Upper limb vibration prototype with sports and rehabilitation applications: development, evaluation and preliminary study.

Healthc Technol Lett

Department of Sports Science, Aspire Academy, Doha, Qatar; College of Life Sciences and Medicine, University of Aberdeen, Aberdeen, UK.

Published: February 2017

Vibration stimulation as an exercise intervention has been studied increasingly for its potential benefits and applications in sports and rehabilitation. Vibratory exercise devices should be capable of generating highly precise and repeatable vibrations and should be capable of generating a range of vibration amplitudes and frequencies in order to provide different training protocols.
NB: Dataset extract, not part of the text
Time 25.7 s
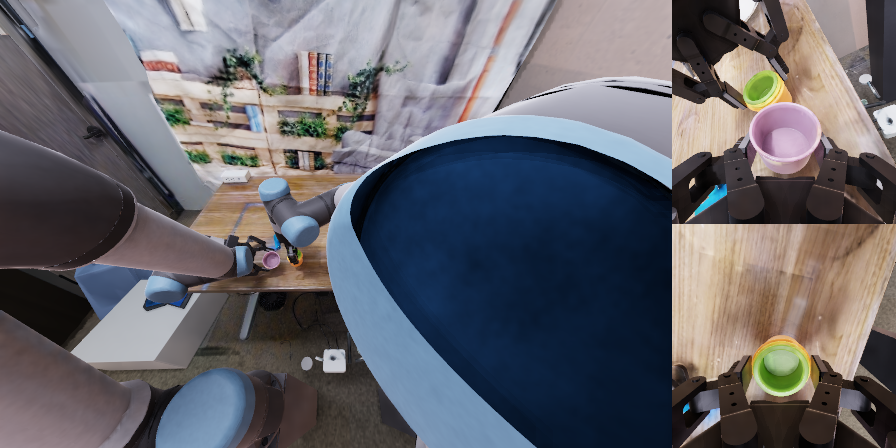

Many devices used to exercise the upper body provide limited variations to exercise regimes mostly due to the fact that only vibration frequency can be controlled. The authors present an upper limb vibration exercise device with a novel actuator system and design which attempts to address these limitations. Preliminary results show that this device is capable of generating highly precise and repeatable vibrations with independent control over amplitude and frequency. Furthermore, the results also show that this solution provides a higher neuromuscular stimulation (i.e. electromyography activity) when compared with a control condition. The portability of this device is an advantage, and though in its current configuration it may not be suitable for applications requiring higher amplitude levels the technology is scalable.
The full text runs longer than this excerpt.